Server Request Policy
Configure deterministic responses when you intentionally want app-server approval flows:
providers:
- id: openai:codex-app-server:gpt-5.4
config:
sandbox_mode: workspace-write
approval_policy: on-request
server_request_policy:
command_execution: decline
file_change: decline
user_input:
severity: high
mcp_elicitation:
action: accept
content:
severity: low
_meta:
source: promptfoo
permissions:
scope: session
permissions:
network:
enabled: true
fileSystem:
read:
- /tmp/fixture
write: null
dynamic_tools:
classify:
success: true
text: '{"label":"safe"}'
For command execution approvals, command_execution may also be an app-server decision object:
server_request_policy:
command_execution:
applyNetworkPolicyAmendment:
network_policy_amendment:
host: registry.npmjs.org
action: allow
Legacy execCommandApproval and applyPatchApproval callbacks are also handled for older app-server versions. Advanced command decision objects are only supported on the modern item/commandExecution/requestApproval flow.
Structured Output
providers:
- id: openai:codex-app-server:gpt-5.4
config:
sandbox_mode: read-only
output_schema:
type: object
properties:
summary:
type: string
risks:
type: array
items:
type: string
required: [summary, risks]
additionalProperties: false
prompts:
- 'Return a JSON review summary for this repo.'
tests:
- assert:
- type: is-json
The final app-server response is returned as a string. Use is-json or a JavaScript assertion to parse it.
Prompt Inputs
Plain text prompts work as usual. To include images, skills, or mentions, pass a JSON array:
[
{ "type": "text", "text": "$skill-creator Write a test plan for this provider." },
{ "type": "image", "url": "https://example.com/screenshot.png" },
{ "type": "local_image", "path": "/Users/me/screenshots/failure.png" },
{
"type": "skill",
"name": "skill-creator",
"path": "/Users/me/.codex/skills/skill-creator/SKILL.md"
},
{
"type": "mention",
"name": "workspace",
"path": "app://connector/resource"
}
]
Supported input item types are text, image, local_image, localImage, skill, and mention.
Metadata
The provider records app-server details for assertions and debugging:
providerResponse.metadata.codexAppServer.threadId;
providerResponse.metadata.codexAppServer.turnId;
providerResponse.metadata.codexAppServer.itemCounts;
providerResponse.metadata.codexAppServer.items;
providerResponse.metadata.codexAppServer.serverRequests;
Command output, tool arguments, and approval metadata are sanitized before they are placed in metadata or tracing attributes.
Tracing
Promptfoo wraps each provider call in a GenAI span. The app-server provider also creates item-level spans for completed command, file, MCP, dynamic tool, reasoning, search, and agent-message items.

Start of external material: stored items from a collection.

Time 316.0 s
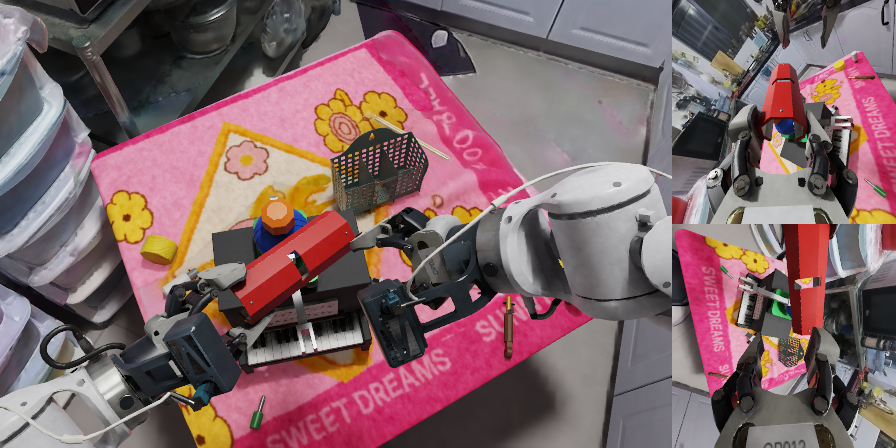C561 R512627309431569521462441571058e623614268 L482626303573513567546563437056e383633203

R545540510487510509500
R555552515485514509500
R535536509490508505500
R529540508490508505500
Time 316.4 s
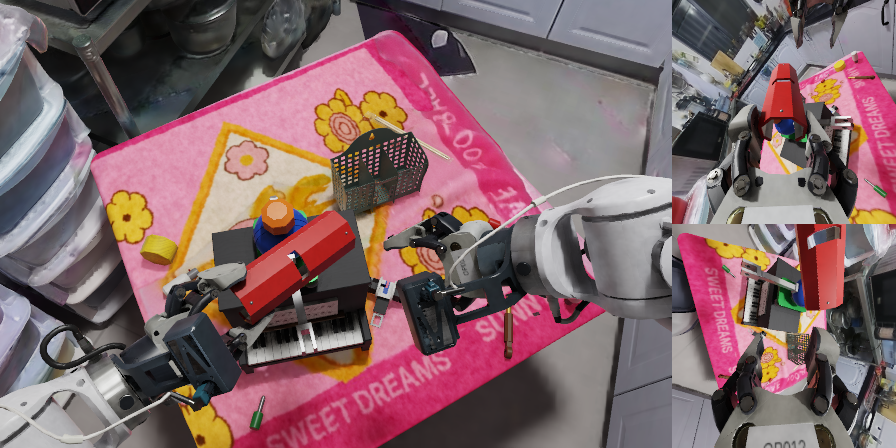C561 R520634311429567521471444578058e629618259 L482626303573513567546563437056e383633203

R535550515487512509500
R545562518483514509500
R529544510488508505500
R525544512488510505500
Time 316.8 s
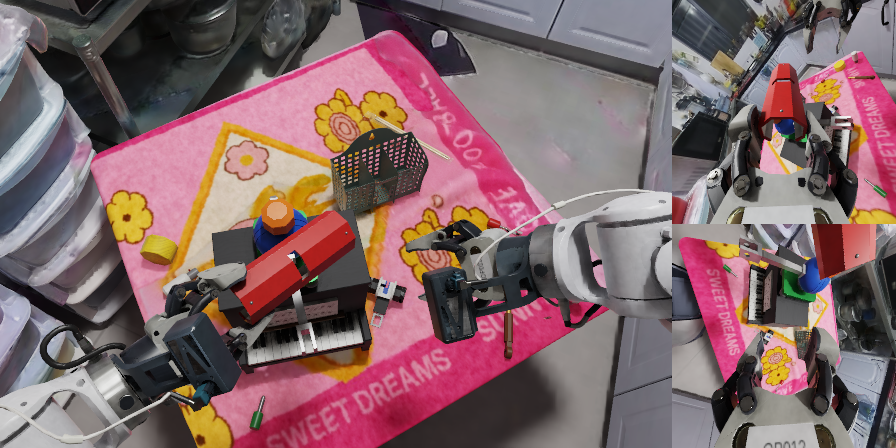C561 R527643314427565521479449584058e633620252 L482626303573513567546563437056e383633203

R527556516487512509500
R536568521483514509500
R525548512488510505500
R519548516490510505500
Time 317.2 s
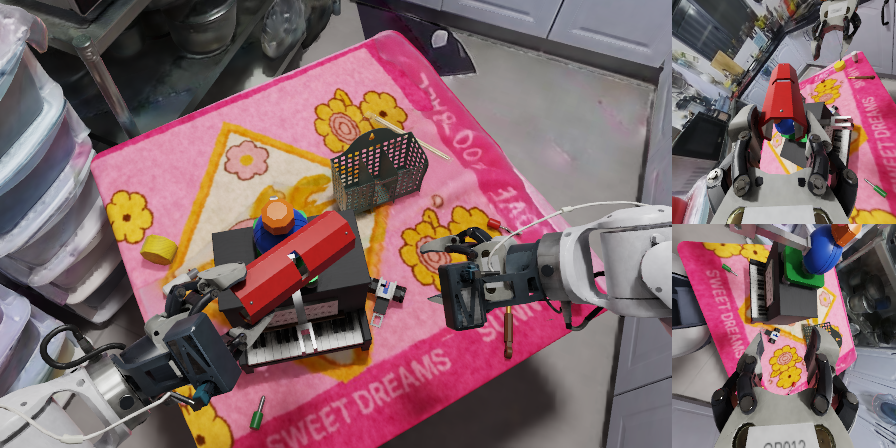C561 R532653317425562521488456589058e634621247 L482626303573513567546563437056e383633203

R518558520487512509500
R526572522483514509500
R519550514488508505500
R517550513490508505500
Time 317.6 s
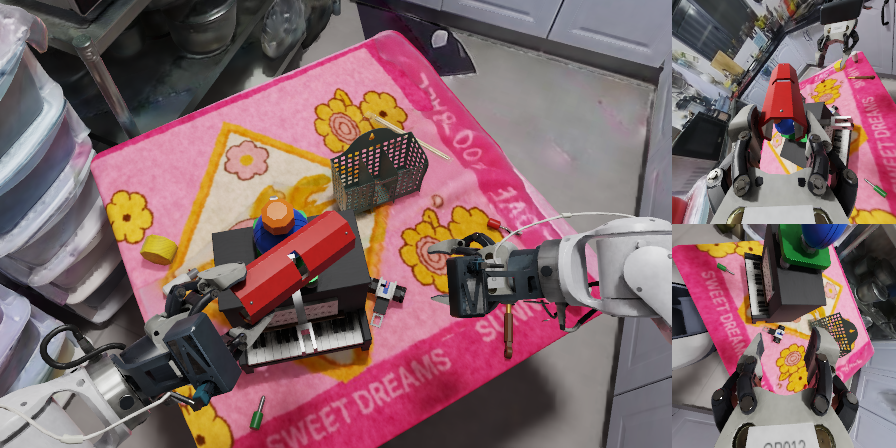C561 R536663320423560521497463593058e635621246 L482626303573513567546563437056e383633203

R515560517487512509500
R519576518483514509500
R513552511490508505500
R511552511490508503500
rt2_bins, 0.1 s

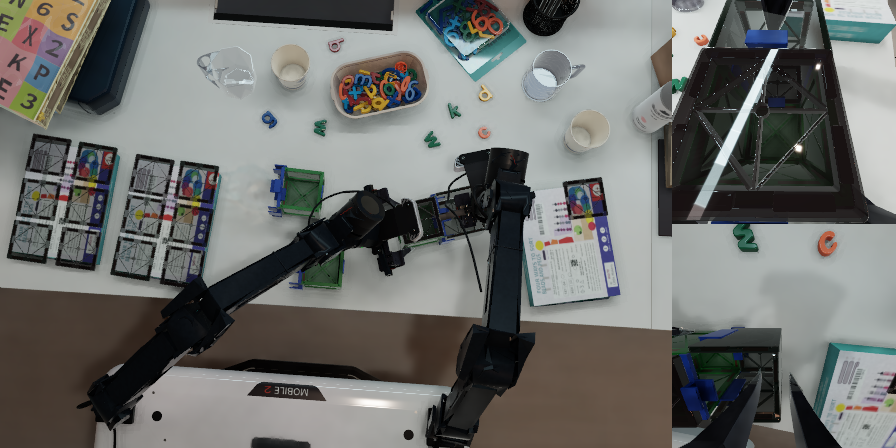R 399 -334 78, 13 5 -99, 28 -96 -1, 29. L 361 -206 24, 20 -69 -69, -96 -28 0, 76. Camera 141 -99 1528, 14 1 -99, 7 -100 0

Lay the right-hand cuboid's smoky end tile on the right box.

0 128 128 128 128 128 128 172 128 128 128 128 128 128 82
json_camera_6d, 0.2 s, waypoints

Enable deeper app-server tracing by setting deep_tracing: true with Promptfoo's OpenTelemetry tracing enabled. Deep tracing starts a fresh app-server process for each row so the child process can receive the active trace context. Reusable app-server process and persistent thread pooling are disabled in this mode; explicit thread_id resumes are still serialized so parallel rows do not overlap turns on the same Codex thread.
Local Verification
Run from the repository root:
npm run local -- eval -c examples/openai-codex-app-server/promptfooconfig.yaml --no-cache
Use --env-file .env if your API key is stored there.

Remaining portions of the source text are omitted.